A similar pattern will work for any nested-loop computation that needs cache optimization. So, we have a new rule:

Cache Optimization Rule 3: Use loop-tiling to group nested loop computations.

The first two rules dealt with spatial contiguity. This one deals with temporal contiguity – rearranging code so that the uses of a given memory location are closer to one another in time, so that the location can stay cached for multiple uses.

Binary Resonance

So, let's try out our new loop-tiled implementation.

Question 4

What tile size would be appropriate for an 8KB cache with 64 byte cache lines? (Leave a little room for other variables like i, j, iLim, jLim, etc.).

Answer 4

Well, we have 128 cache lines. If we reserve 120 of them for tiles, and assume that each CacheHog needs just one cache line, then we can keep two tiles of 60 CacheHogs each in cache.

So, we try out the code with a tile size of 60 out and... Nothing. We're still at about 50 million cache misses.

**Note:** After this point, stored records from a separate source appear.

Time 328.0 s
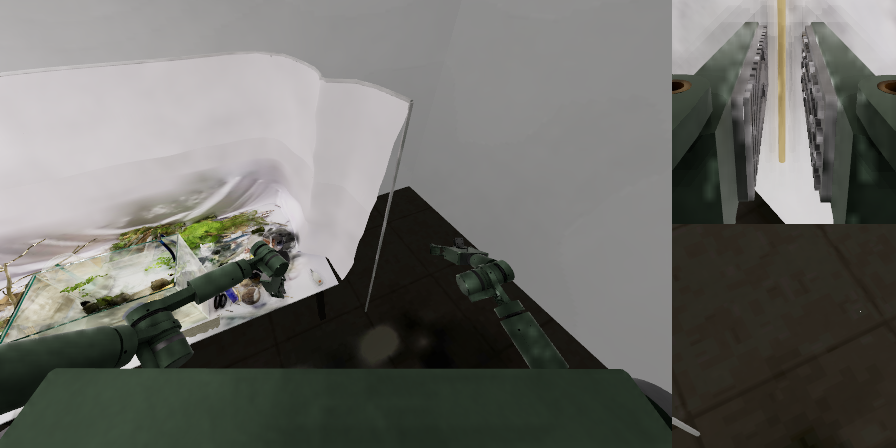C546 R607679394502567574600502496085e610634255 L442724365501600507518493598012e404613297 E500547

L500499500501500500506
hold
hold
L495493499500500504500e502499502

OK, so maybe we miscalculated. Let's try a smaller tile size, maybe 8....

Same result. This is irritating. So, what's going on here? It's almost as if our cache is a lot smaller than we thought, and indeed that's effectively what's happening. Get ready to use all that deep cache architecture we learned in the prior segments.

Question 5

Consider the cache size of 8K, cache line size of 64B, and associativity of 4. How many cache sets are there?

Answer 5

128 cache lines, but just 32 cache sets.

Question 6

OK, now consider carefully the size of a CacheHog. How many different cache sets will be used by accessing tag1 and tag2 from each CacheHog in a contiguous array of them? To which cache sets, in other words, do all the tag fields in the array map?

Answer 6

CacheHogs are exactly 1024 bytes long, so each pair of tag fields in successive array elements is 1024 bytes apart, or 1024/64 = 16 cache lines apart. They map to every 16th cache set, which in a 32 set cache means they'll all map into just two cache sets.

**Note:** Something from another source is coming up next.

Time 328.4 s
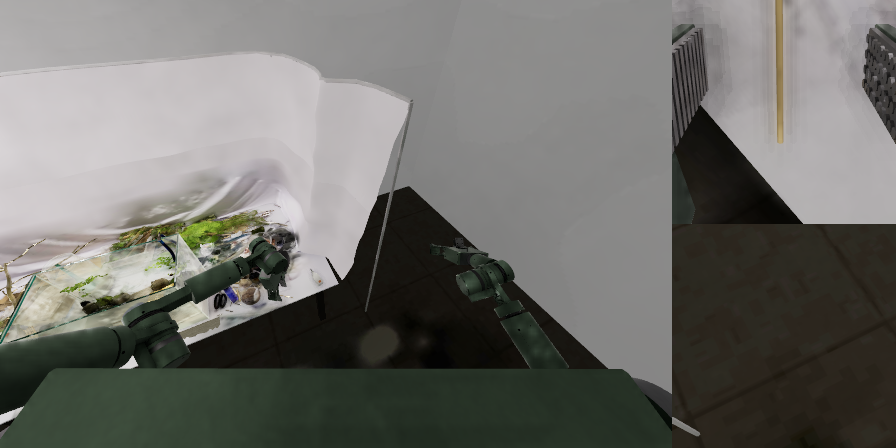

So, we're hitting just 1/16 of our cache, a total of 8 cache lines in two cache sets. It's as if 15/16ths of the cache weren't even there.

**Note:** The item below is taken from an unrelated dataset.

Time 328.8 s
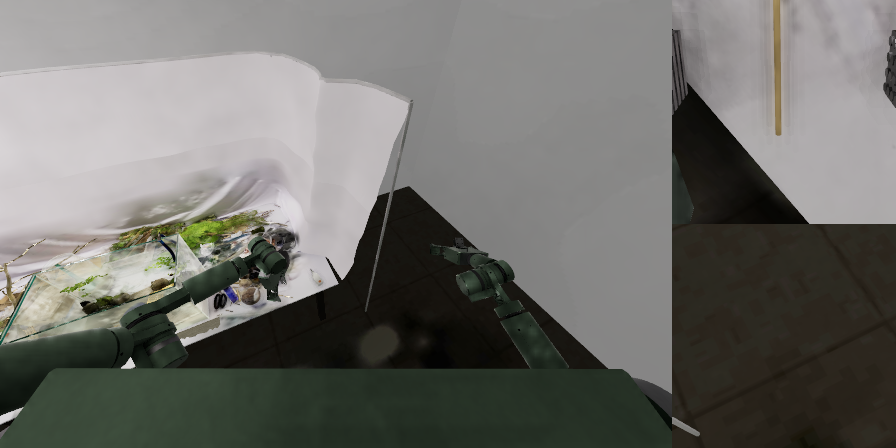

Let's reality-check that. Trying a tile size of 4, so we can fit two tiles into this 8 cache line area, we find...

We get an improvement! It's just a 50-60% reduction, down to 22 million misses, but at least something's happening. The reason it's not better is that with a tile size of 4 we're getting 4 cache misses to load each tile, with just 16 pairs between each set of tiles, so a 25% cache miss rate is inevitable. Plus, at least some of the other variables that also need cache are probably hitting the same cache sets that our tiles are overusing.

The fix is to stagger CacheHogs so they don't line up so neatly. It's that binary-powered length of 1024 that's creating what we might call binary resonance between the vals array and the cache. A simple fix would be to add a dummy 16 bytes or so to the end of each CacheHog to break this resonance. Doing so, in CountInversions4.c, we find...

Wow. 1.5 million misses, or a rate of about .5% for the line in question, and .2% for the program overall. That's about as good as it gets. And running the program we find an execution time of...

under .5 s

Sure beats the 7s or so we started with, by a factor of around 15x, and it's all due to reorganizing for cache efficiency.

Based on this, let's add a fourth rule:

Cache Optimization Rule 4: Break up binary resonance

And note that this last rule, and the diagnosis that led to it, requires a full understanding of cache architecture, as well as knowledge of the cache parameters for the machine under study.